Frequently Asked Questions

How accurate is this meeting cost calculator?

The calculator is accurate when you input fully-loaded employee costs. Many companies underestimate by using base hourly salary instead of fully-loaded cost, which includes benefits (approximately 30% of base), taxes (10%), and overhead. A $100,000 base salary translates to about $65-75 per hour fully loaded. The annual salary mode does this conversion automatically using 1,800 productive hours per year.

What is a fully-loaded employee cost?

Fully-loaded employee cost includes base salary, employer-paid benefits (health insurance, retirement contributions, vacation), payroll taxes (Social Security, Medicare, unemployment), and overhead allocation (office space, equipment, software, management). Total fully-loaded cost typically runs 1.3-1.4 times base salary, meaning a $100,000 base employee actually costs the company $130,000-$140,000 annually.

How much does the average meeting cost?

According to a 2024 Doodle State of Meetings report, the average business meeting costs approximately $338 per session, considering 6 attendees at $75 fully-loaded hourly rates for 45 minutes. Executive meetings cost significantly more due to higher salaries. A 90-minute meeting with 8 directors at $150 per hour fully loaded costs $1,800 per session, $93,600 annually if held weekly.

How much do meetings cost American businesses annually?

According to a 2024 Bain & Company analysis, large US enterprises spend approximately $37 billion annually on unproductive meetings. The average knowledge worker attends 17.7 hours of meetings per week according to Atlassian’s State of Teams report, with 35-40% rated as unnecessary or could have been an email. Reducing meeting time by even 20% delivers measurable productivity gains.

What is the true cost of a 30-minute meeting?

A 30-minute meeting with 8 attendees at $75 fully-loaded hourly rates costs $300 in direct salary time. Adding context-switching cost (23 minutes refocus time per attendee per UC Irvine research) brings the real cost to $530, or 76% more than the visible direct cost. The full economic cost of meetings consistently exceeds the simple time-times-rate calculation.

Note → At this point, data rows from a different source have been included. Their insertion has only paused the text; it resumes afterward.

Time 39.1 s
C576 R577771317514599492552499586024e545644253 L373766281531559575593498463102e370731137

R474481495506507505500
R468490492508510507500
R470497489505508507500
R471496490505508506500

How can I justify reducing meetings to leadership?

Calculate the annual cost of recurring meetings using this calculator. Present three numbers: per-meeting direct cost, annual recurring cost, and what that spend could buy instead. Concrete comparisons (annual cost equals 2 mid-level salaries, 50 team subscriptions, or 10 industry conference attendances) make the business case more compelling than abstract productivity arguments alone.

Should I count my own time when calculating meeting cost?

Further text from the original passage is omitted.